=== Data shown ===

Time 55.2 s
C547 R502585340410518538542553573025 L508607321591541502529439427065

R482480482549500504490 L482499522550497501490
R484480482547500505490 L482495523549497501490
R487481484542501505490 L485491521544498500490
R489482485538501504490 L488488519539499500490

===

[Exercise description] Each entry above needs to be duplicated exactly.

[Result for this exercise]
Time 55.2 s
C547 R502585340410518538542553573025 L508607321591541502529439427065

R482480482549500504490 L482499522550497501490
R484480482547500505490 L482495523549497501490
R487481484542501505490 L485491521544498500490
R489482485538501504490 L488488519539499500490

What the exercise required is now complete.